The front of the robot features a kicking device and is a four-wheeled omnidirectional mobile robot. Figure 1 shows the geometry of the robot.

NVIDIA Jetson Monthly Project: Autonomous Soccer Robot That Aims, Shoots, and Scores

Figure 1. Powered by the NVIDIA Jetson Nano Developer Kit

The motion capabilities of the omnidirectional mobile robot allow it to autonomously perform soccer tasks

The team explained in their paper “Building Autonomous Robots for RoboCup Small Size League”: “We evaluated the system on three soccer tasks: stealing the ball, scoring, and passing, achieving success rates of 80%, 80%, and 46.7%, respectively.”

During the competition, teams will use off-board computers to perform most of the calculations, receiving the ball’s position and collecting geometric information about the field and referee instructions. The competing teams are divided into 6 robot groups (Group B) and 11 robot groups (Group A), with robots receiving navigation instructions through low-bandwidth radio frequency communication. The diameter and height limits for robots are 180 mm (Group B) and 150 mm (Group A), hence the name “Small Size League.”

The RoboCup Small Size League consists of four stages:

  1. Catch a stationary ball somewhere on the field

  2. Score by shooting into an empty goal

  3. Move the robot to specific coordinates

  4. Indirectly score (requires two robots)

Additionally, the challenge requires robots to detect objects on the field, estimate their positions, calculate navigation paths, and record the trajectories they traverse.

Guilherme and his teammates stated in their paper “Building Autonomous Robots for RoboCup Small Size League”: “The SSL competition is a highly dynamic environment with extremely limited robotic resources, requiring solutions to consider trade-offs between size, power consumption, accuracy, and processing speed. We proposed an architecture in our research that enables these robots to autonomously execute basic soccer tasks without receiving any external information.”

Project Hardware

The team used the following hardware in the project:

  • A Jetson Nano Developer Kit for embedded vision and decision-making

  • An omnidirectional mobile robot

  • A Logitech C922 camera for providing monocular vision

  • An inertial sensor for estimating mileage

  • An STM32F767ZI microcontroller unit (MCU) for receiving the target relative position and navigation markers from the Nano, executing low-level control and trajectory estimation using inertial odometry

NVIDIA Jetson Monthly Project: Autonomous Soccer Robot That Aims, Shoots, and Scores

Figure 2. AI detection process and motion planning of the soccer robot

For more information about the hardware used, please refer to the RobôCIn 2020 team documentation: https://ssl.robocup.org/wp-content/uploads/2020/03/2020_TDP_RoboCIn.pdf

Technical Challenges

In this competition’s visual occlusion challenge, the winning robot must be able to perform various soccer skills, including catching stationary balls, scoring in an empty goal, moving to specific coordinates, and indirectly scoring (passing to another robot).
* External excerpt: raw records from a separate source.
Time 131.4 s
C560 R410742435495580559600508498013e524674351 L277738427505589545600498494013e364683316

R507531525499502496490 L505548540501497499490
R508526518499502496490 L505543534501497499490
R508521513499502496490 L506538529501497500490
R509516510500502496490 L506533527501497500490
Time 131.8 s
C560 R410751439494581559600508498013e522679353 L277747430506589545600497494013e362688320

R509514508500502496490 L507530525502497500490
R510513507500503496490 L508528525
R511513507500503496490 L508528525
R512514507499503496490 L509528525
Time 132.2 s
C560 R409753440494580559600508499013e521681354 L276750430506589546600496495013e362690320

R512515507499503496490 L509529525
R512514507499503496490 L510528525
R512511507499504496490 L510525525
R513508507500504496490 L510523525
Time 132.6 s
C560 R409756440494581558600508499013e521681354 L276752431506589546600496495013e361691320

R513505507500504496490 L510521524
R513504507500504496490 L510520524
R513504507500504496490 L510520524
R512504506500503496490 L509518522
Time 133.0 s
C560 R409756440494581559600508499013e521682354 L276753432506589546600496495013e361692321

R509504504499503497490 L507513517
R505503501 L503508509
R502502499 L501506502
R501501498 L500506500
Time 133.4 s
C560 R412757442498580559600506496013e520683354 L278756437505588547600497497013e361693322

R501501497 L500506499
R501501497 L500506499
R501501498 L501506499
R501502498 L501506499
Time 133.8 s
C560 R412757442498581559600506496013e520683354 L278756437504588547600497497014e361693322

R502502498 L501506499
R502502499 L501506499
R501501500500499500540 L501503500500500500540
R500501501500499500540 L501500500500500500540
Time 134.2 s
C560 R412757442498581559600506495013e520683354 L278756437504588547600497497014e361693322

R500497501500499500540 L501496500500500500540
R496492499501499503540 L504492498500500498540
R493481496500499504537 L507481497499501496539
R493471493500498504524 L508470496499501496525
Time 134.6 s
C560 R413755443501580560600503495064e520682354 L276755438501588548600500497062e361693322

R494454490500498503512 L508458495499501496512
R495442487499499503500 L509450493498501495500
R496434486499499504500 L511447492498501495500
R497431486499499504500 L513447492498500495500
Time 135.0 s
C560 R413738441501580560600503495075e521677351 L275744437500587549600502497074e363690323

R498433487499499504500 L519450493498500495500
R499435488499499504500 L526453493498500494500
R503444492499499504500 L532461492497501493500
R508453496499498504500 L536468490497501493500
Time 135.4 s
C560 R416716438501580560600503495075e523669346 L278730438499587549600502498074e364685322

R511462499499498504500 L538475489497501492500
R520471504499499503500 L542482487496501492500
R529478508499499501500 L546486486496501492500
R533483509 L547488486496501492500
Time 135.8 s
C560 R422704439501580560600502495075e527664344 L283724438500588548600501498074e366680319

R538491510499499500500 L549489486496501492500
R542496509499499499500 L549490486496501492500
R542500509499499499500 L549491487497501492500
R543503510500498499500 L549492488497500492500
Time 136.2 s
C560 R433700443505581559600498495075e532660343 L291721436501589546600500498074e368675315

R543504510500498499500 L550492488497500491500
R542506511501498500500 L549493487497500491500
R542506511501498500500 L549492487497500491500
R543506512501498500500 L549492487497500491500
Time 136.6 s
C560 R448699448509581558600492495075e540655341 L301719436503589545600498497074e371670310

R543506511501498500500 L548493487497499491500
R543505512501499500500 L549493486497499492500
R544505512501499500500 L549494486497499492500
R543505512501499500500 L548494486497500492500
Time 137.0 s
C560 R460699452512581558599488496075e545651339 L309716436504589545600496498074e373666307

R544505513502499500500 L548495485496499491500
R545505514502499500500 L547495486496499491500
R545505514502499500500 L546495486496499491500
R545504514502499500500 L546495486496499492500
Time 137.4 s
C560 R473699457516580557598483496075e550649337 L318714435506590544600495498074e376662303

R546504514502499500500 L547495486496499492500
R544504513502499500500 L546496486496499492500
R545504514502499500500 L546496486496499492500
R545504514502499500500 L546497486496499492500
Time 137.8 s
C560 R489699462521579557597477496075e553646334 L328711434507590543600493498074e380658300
The robot must be able to complete these skills using only embedded sensing and processing technology. There is no height restriction for this challenge, so the team added an onboard camera, Jetson Nano, and a power board on top of a regular robot.

NVIDIA Jetson Monthly Project: Autonomous Soccer Robot That Aims, Shoots, and Scores

Figure 3. The modified soccer robot for the visual occlusion challenge (left)

and their original robot (right)

Furthermore, this challenge also requires robots to detect objects on the field, estimate their positions, calculate navigation paths, and record the trajectories they traverse. The SSL soccer competition utilizes external cameras and off-board computers to perceive the environment and send instructions to the robots.

The researchers indicated that the SSL visual architecture “has certain limitations, such as camera field of view, color segmentation, software latency, and communication interruptions, which forced the teams to develop solutions capable of dealing with complex conditions. For example, ball occlusion is a common issue in competitions, where the robot’s projection on the camera image overlaps with the ball. Additionally, the positions of the ball and the robot may misalign, occasionally resulting in undetected or misidentified situations.”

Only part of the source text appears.